1. ## fermat's little thm

compute the remainder when 2^(2^17) + 1 = 19

that + 1 is really throwing me off... I don't know how to deal with it.

2. Originally Posted by Coda202
compute the remainder when 2^(2^17) + 1 = 19

that + 1 is really throwing me off... I don't know how to deal with it.
I assume you want to find the remainder of $2^{2^{17}}+1$ modulo $19$.

By the division algorithm we can write $2^{17} = 18q + r$ where $0\leq r < 18$.
But then, $2^{2^{17}} = 2^{18q + r} = \left( 2^{18} \right)^q \cdot 2^r \equiv 2^r (\bmod 19)$.

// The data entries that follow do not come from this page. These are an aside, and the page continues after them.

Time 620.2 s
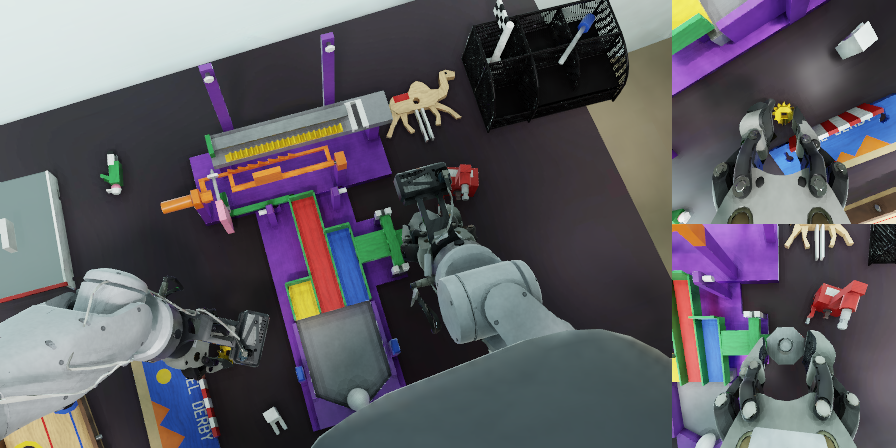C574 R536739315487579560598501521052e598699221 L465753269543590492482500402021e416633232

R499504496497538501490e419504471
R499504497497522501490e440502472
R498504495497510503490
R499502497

To find the remainder $r$ we need to simplify $2^{17}$ modulo $18$.
First, $2^{\phi(9)} \equiv 1(\bmod 9) \implies 2^6\equiv 1(\bmod 9) \implies 4\cdot 2^{16} \equiv 1(\bmod 9)$.
Multiply both sides by seven to get, $2^{16}\equiv 7(\bmod 9) \implies 2^{17}\equiv 14(\bmod 18)$.

Therefore, $2^{2^{17}}\equiv 2^{14} (\bmod 19)$.

Now, $16\cdot 2^{14}\equiv 1(\bmod 19)$ by Fermat's little theorem.
Since $16\cdot 6\equiv 1(\bmod 19)$ we see that $2^{14} \equiv 6(\bmod 19)$.

But this is remainder of only $2^{2^{17}}$ if you want to find remainder of $2^{2^{17}}+1$ just add 1.